Capitolo 5
Conclusioni
L’algoritmo realizzato ha permesso di individuare i picchi di ammiccamento (e quindi il rate blinking), rispetto all’attività elettrica spuria proveniente dai muscoli adiacenti e dal rumore di fondo, e di valutare l’attività media dei muscoli frontali e peribuccali dei soggetti in esame, attraverso misure oggettive, non basate sull’osservazione.
La sperimentazione condotta con i pazienti affetti da malattia di Parkinson e con i soggetti di controllo reclutati dal dottor Carlo Maremmani presso l’Ospedale di Carrara ha permesso di acquisire un ampio pattern di dati indicativi della qualità delle performance dei soggetti in studio.
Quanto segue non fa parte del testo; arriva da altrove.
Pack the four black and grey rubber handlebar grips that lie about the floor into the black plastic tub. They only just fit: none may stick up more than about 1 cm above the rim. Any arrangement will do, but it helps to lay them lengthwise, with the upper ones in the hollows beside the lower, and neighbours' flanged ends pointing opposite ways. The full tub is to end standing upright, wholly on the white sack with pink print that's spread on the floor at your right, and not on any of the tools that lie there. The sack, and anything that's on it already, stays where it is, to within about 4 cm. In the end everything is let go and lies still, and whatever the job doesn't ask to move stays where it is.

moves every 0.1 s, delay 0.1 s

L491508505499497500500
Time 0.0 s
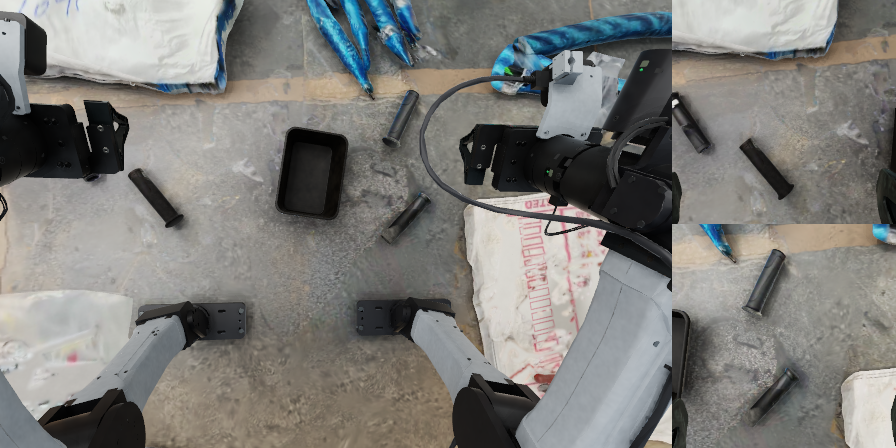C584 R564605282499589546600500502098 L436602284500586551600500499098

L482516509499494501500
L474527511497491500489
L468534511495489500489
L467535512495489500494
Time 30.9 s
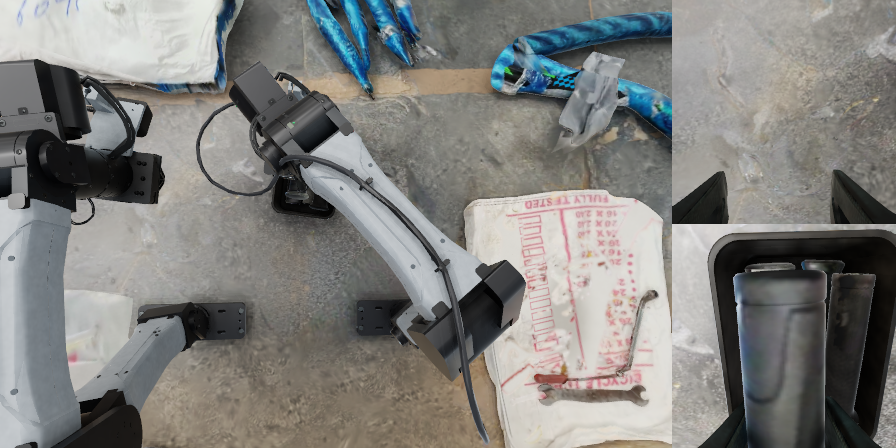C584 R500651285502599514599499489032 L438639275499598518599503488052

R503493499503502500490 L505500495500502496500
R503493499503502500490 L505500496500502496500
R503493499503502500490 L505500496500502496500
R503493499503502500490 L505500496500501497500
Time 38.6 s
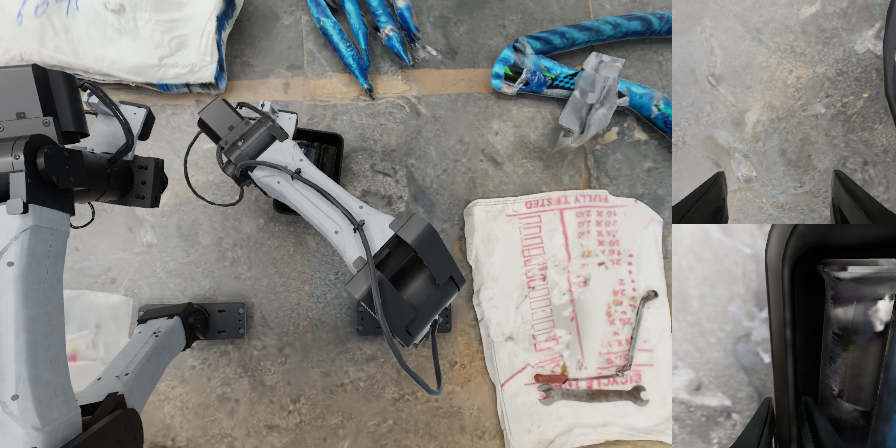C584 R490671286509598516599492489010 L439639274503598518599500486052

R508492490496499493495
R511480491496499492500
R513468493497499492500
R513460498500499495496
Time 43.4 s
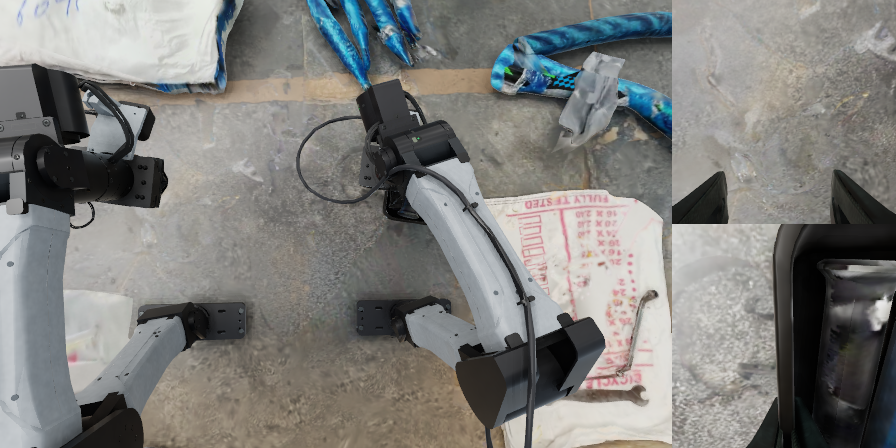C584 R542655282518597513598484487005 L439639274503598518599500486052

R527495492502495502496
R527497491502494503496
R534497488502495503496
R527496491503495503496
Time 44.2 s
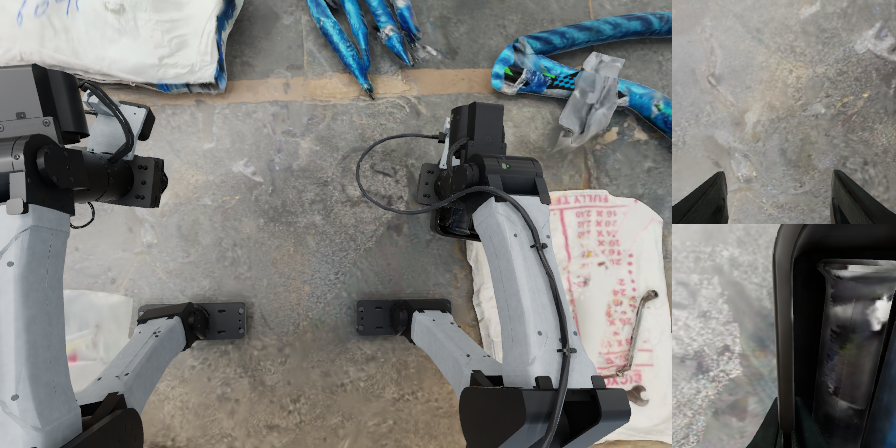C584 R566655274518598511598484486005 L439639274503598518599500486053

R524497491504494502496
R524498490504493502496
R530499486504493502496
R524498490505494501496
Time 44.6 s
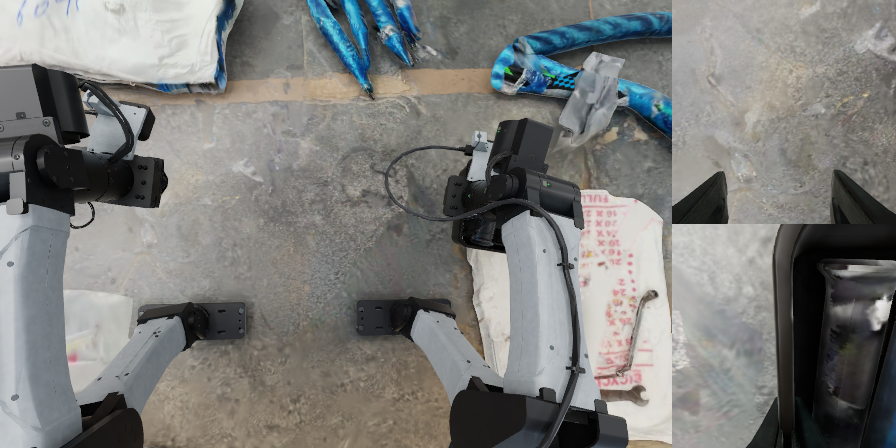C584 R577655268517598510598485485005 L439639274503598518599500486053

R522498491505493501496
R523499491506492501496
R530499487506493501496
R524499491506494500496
Un’accurata analisi dei dati acquisiti ha mostrato come sia possibile estrapolare dalle registrazioni effettuate, parametri sensibilmente discriminanti che mettono in evidenza le differenze esistenti tra i due gruppi di soggetti in studio, sia in relazione all’ammiccamento spontaneo, che alla mimica del volto.
La strumentazione utilizzata (elettromiografo presente nella struttura ospedaliera, ed elettrodi di superficie) e l’analisi effettuata sui segnali registrati si sono quindi mostrati idonei nell'individuare i segni di alterazione della mimica facciale e dell’ammiccamento spontaneo nei soggetti affetti da morbo di Parkinson rispetto ai soggetti sani di controllo.
Si può pensare in un futuro alla realizzazione di uno strumento ad hoc per l’applicazione in studio, che impieghi elettrodi wireless e di dimensione ulteriormente ridotta, per una registrazione meno invasiva e maggiormente accurata.
I risultati positivi ottenuti, in considerazione della limitata dimensione del campione in studio, specie in relazione alla notevole variabilità biologica del BR e del comportamento del volto, dovranno essere verificati in popolazioni più ampie ed usando anche diversi protocolli sperimentali.
Se questi risultati venissero confermati, sarebbe possibile pensare alla prospettiva di un futuro impiego di tale metodica nella fase di diagnosi precoce di malattia di Parkinson e di monitoraggio della stessa nel corso del tempo, in maniera quantitativa e oggettiva.
La messa a punto di terapie più efficaci è in continua evoluzione; in particolare esistono dei farmaci attualmente in via di sperimentazione che potranno contribuire a rallentare la progressione della malattia. Questi trattamenti vanno
iniziati il più presto possibile e protratti per l’intero decorso della malattia. Rallentando la progressione della malattia, è possibile mantenere in questi pazienti una qualità della vita soddisfacente più a lungo.
Da una recente sperimentazione clinica è emerso che in pazienti trattati precocemente con rasagilina la progressione della malattia, valutata con la scala UPSDR (Unified Parkinson’s Disease Rating Scale), risultava più lenta rispetto a pazienti diagnosticati nello stesso momento ma che avevano iniziato lo stesso trattamento nove mesi dopo, e sono in corso studi analoghi su altri farmaci antiparkinson.
Naturalmente il trattamento precoce dipende in larga parte da una diagnosi precoce; pertanto è essenziale riuscire a individuare i primi segnali della malattia di Parkinson, stabilendo nuovi criteri diagnostici che rivedano gli attuali adatti a descrivere solo i sintomi motori più evidenti, presenti quando la malattia è in uno stadio già avanzato.